Say I have a selection of rows from dataframe stored in a variable errorData. When I display this variable, the correct rows are shown (i.e. selection appears to be valid). My goal is to replace only the rows that match the criteria in my variable to np.nan

errorData = df.loc[(df['Percent'] == 100) &\
                  (df['Rating1'] != 8) &\
                  (df['Rating2'] != 1)&\
                  (df['Grade'] == "NG")]

for i in errorData:
        df['Percent'].replace(df['Percent']==100, np.nan,inplace=True)

However, this doesn't appear to be working. Whenever I report the percent column again after performing this operation, values with 100 were also removed from

df['Grade'] == "B"

I've tried a couple of other ways too, like:

for i in errorData:
        df['Percent'].replace(100, np.nan,inplace=True)

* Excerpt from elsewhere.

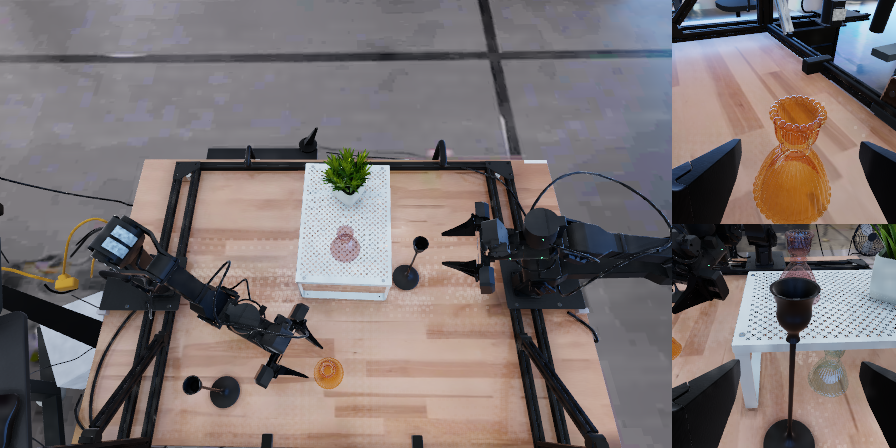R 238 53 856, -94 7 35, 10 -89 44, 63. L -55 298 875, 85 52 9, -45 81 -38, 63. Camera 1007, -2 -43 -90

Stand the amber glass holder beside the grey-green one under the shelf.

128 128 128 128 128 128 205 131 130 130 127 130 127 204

But again, to no avail. Sorry I haven't posted sample rows here. I've seen that done on other questions but I'm not entirely sure on the formatting of that.

Apologies in advance for any errors in the above.

Update: For more clarification if I execute

df.loc[(df['Percent'] == 100) &\
                  (df['Rating1'] != 8) &\
                  (df['Rating2'] != 1)&\
                  (df['Grade'] == "NG")].shape

It returned (129,8) -- i.e. my valid rows.

And if I perform

df['Percent'].isnull().sum()

Before the change, I'll receive 0, but after the change I'll receive 400. This means it's not only editing the rows selected in my variable erroneousData and I cannot see why.

Karim
  • 271
  • 2
  • 11

2 Answers2

0

I've never answered my own question before! But I found the answer here:

Selecting with complex criteria from pandas.DataFrame

For anyone wondering what the solution was, the code format from the first response in that question worked in my situation:

df.loc[(df["Percent"] == 100) & (df["Rating1"] != 8) &\
      (df["Rating2"] != 1) & (df['Grade'] == "NG"), "Percent"] = np.nan
Karim
  • 271
  • 2
  • 11
0

With this:

df.loc[(df['Percent'] == 100) &\
       (df['Rating1'] != 8) &\
       (df['Rating2'] != 1)&\
       (df['Grade'] == "NG")]

You're selecting all columns from rows that match this conditions.

Since the changes wil only take place on Percent column, you should pass it into .loc. This way, you can set it directly.

df.loc[(df['Percent'] == 100) &\
       (df['Rating1'] != 8) &\
       (df['Rating2'] != 1)&\
       (df['Grade'] == "NG"), 'Percent'] = np.nan
jmiguel
  • 349
  • 1
  • 9